With six high-profile additions to the squad over the summer, competition for places is fiercer than ever and every time a team is named there will be some players left disappointed at not starting or missing out on the squad altogether.

Lampard believes the best way to address these tough decisions is with openness and honesty, traits he respected as a player and so is looking to implement in his man-management as a coach.

‘When you have a squad of 20-plus players, which is what you have to have, you have to fight as much as you can to do the job right,’ he begins. ‘When you are trying to select squads and teams as you go through the season, you are trying to do it honestly and you front it up with the players.

‘Even though they can be some difficult conversations, I think they respect that, particularly modern players. In years gone by, managers may have dropped players out and told them to get on with it in that old-school kind of way but I try to be as open and as honest with as many players as I can be.

‘It’s not always easy. I can’t speak to everybody every week but I don’t mind it and actually, when you have those conversations, it helps you build the relationship for good or for bad.

‘If you are being honest and players don’t like it, I have to accept that to a point but next time you speak to them or they do come back in, then you have a little extra dimension to how you have spoken to them or they have fed back to you.

'I think it’s important you have that open dialogue. I try to have it as much as I can and that is part of the job.’

While all managers face difficult choices every single day, the spotlight at a club like Chelsea is brighter than most and Lampard’s regular briefings with the media provide frequent opportunities for his decisions to be highlighted and scrutinised.

The 42-year-old acknowledges the change between his position now and his previous role at Derby County, though insists there are more similarities than differences.

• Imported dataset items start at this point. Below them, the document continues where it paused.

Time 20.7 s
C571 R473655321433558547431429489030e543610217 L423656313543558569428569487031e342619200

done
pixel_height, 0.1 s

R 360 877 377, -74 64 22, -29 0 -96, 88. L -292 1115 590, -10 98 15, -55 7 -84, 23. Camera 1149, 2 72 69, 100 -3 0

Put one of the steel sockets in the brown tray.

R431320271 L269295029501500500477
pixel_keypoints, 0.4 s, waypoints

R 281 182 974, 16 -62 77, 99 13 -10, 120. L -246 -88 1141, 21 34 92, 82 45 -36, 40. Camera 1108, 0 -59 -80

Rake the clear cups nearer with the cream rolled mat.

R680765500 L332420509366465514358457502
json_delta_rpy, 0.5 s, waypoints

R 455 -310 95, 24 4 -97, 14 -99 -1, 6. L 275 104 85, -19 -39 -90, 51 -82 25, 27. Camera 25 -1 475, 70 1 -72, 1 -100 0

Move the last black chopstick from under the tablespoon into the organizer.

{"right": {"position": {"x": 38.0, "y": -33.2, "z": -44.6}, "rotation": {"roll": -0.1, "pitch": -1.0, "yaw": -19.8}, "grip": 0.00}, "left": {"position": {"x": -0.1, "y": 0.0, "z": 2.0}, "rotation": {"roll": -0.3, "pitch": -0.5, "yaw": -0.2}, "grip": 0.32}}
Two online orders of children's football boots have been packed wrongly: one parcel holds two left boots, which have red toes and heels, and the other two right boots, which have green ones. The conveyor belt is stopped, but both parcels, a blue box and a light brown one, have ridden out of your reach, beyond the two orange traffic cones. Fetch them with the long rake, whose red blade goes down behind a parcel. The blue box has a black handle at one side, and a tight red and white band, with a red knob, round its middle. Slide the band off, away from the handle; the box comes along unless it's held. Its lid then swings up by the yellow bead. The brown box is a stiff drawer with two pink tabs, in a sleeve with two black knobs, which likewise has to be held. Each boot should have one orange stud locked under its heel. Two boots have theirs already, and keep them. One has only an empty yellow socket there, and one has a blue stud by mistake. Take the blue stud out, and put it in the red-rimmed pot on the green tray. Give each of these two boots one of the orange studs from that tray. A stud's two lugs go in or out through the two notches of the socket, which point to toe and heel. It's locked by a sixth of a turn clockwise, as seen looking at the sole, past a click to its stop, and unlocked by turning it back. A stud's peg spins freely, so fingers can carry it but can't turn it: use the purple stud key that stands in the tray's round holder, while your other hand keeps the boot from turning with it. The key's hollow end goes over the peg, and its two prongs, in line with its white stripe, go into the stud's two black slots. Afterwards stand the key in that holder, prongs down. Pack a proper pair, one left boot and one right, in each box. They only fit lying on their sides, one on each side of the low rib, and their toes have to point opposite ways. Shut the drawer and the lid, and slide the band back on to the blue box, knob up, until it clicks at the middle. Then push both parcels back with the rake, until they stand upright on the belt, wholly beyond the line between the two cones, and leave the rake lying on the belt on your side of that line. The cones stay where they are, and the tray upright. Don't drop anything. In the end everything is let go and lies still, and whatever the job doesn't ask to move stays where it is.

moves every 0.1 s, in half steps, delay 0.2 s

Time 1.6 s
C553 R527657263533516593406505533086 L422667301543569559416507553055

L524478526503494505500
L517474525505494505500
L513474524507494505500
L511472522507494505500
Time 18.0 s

‘I definitely did have to deal with it at Derby,’ he says. ‘I understand it when people say it can look and feel slightly different with the type of player and expectations around it, media hype, the questions you get asked.

‘At Derby press conferences, I could easily dodge questions about the players who were not happy but now I am not allowed to dodge them every two or three days. It is part of my job. It is one of the most interesting parts but it can be one of the most difficult parts if you are dropping people who really want to play.’